[ The Real McCoy Online Home ]                                                                                                    November 27, 2009   
News

Equipment Concentration Site
mission increases

Story & Photos by Rob Schuette, Public Affairs Staff

The high operations tempo of military exercises and units training in those exercises at Fort McCoy are bringing more equipment and a bigger mission load to the Equipment Concentration Site (ECS)-67.

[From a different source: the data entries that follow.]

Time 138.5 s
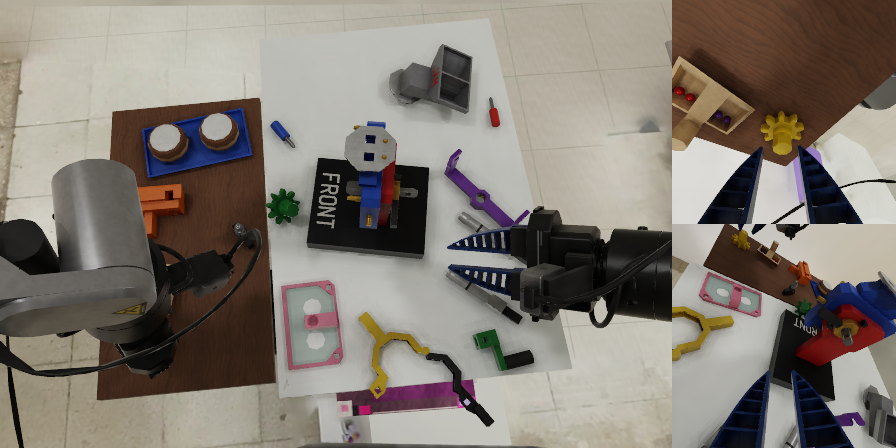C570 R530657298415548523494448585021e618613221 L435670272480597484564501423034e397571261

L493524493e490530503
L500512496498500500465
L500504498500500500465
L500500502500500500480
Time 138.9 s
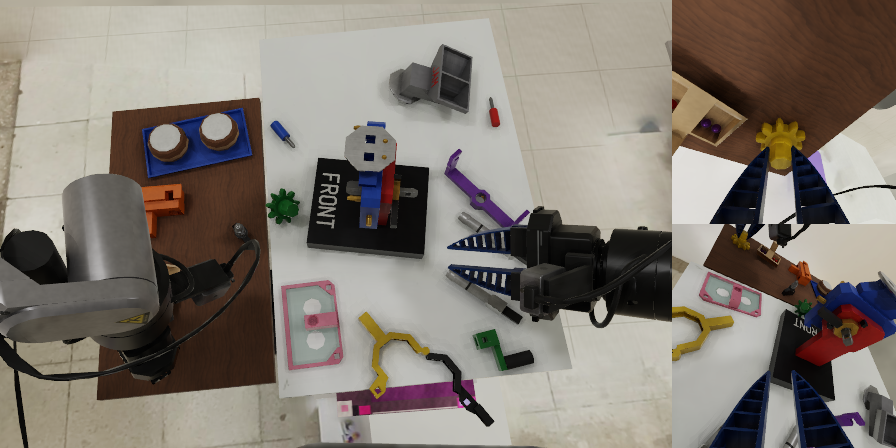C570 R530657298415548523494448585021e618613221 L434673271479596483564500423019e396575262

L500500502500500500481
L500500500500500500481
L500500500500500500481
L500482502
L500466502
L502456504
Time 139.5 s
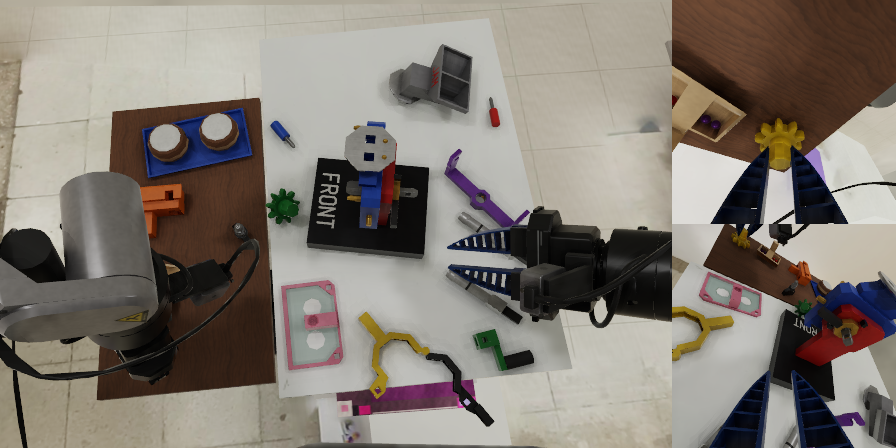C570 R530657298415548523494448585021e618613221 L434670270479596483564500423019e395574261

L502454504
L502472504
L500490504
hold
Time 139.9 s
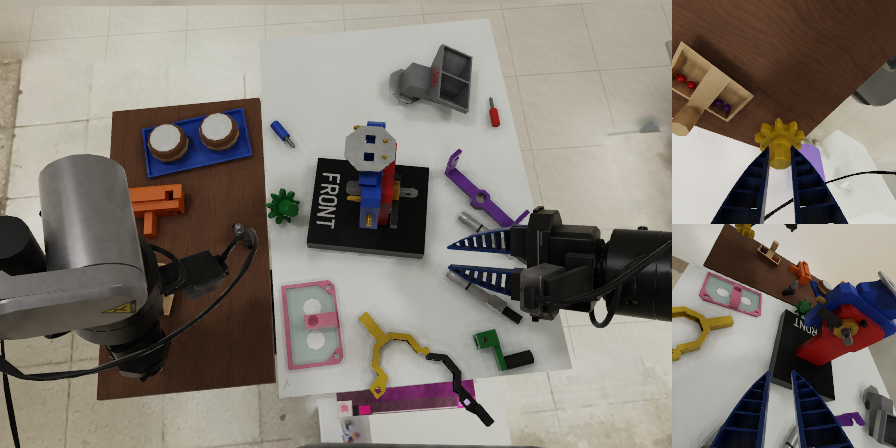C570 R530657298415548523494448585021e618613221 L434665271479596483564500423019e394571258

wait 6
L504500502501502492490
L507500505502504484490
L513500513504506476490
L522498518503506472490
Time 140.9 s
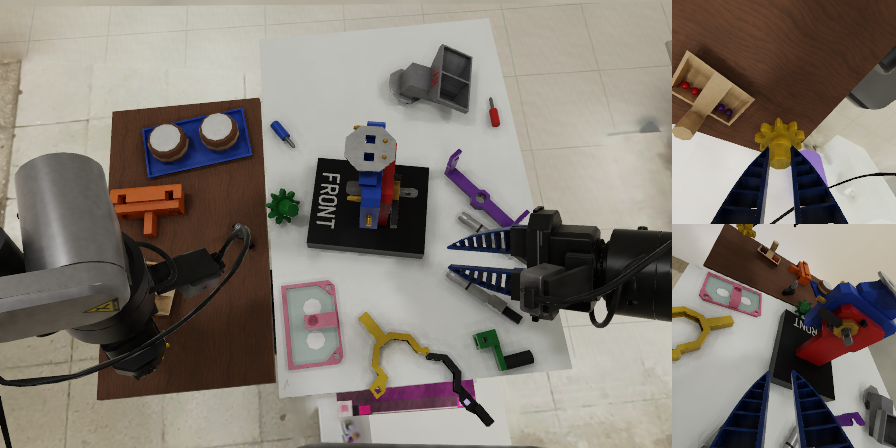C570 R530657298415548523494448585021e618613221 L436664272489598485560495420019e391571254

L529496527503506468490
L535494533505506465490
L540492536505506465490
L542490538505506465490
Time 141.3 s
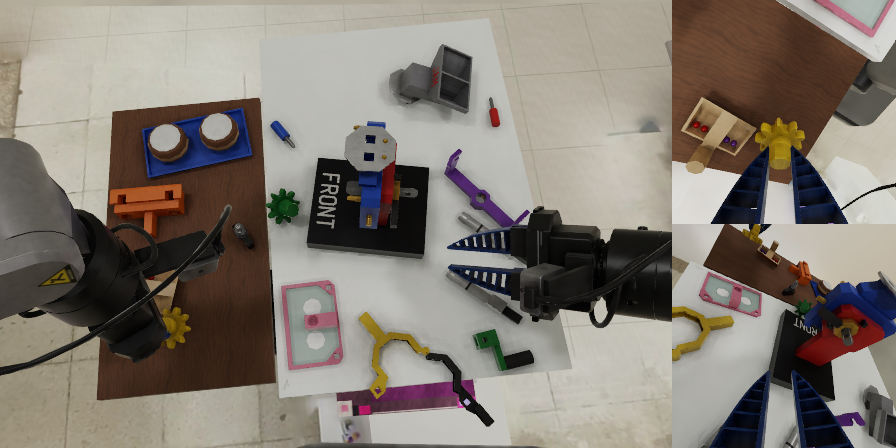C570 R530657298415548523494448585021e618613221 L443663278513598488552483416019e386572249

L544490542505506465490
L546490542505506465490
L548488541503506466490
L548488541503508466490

Dennis Dickinson, ECS manager, said equipment support the organization provides to the Combat Support Training Center (CSTC) and Patriot Warrior, the Regional Training Center-North predeployment training, as well as the mobilization mission conducted by the 181st Infantry Brigade at Fort McCoy have helped increase the organization’s workload. ECS also provides maintenance support to Area Maintenance Support Activities, the NCO Academy, Regional Training Sites Maintenance and Medical and the 3rd, 399th Regiment.

Photo: Jack Jarrett, an Equipment Concentration Site-67 Heavy Mobile Equipment Repair military technician, does an anti-freeze check on a five-ton cargo truck (923-82). (Photo by Rob Schuette)
Jack Jarrett, an Equipment Concentration Site-67 Heavy Mobile Equipment Repair military technician, does an anti-freeze check on a five-ton cargo truck (923-82).

During the CSTC and Patriot Warrior Exercises last summer we had to expand our mission operation hours to seven days a week to cover those exercises,” Dickinson said. “Our work force knows they’re here for the convenience of the troops. They help ensure the troops are trained properly and have the best equipment.”

ECS began getting new equipment to prepare for its increased training support mission in 2007. The equipment is stored at ECS, often times for units that train here, and ECS personnel maintain the equipment.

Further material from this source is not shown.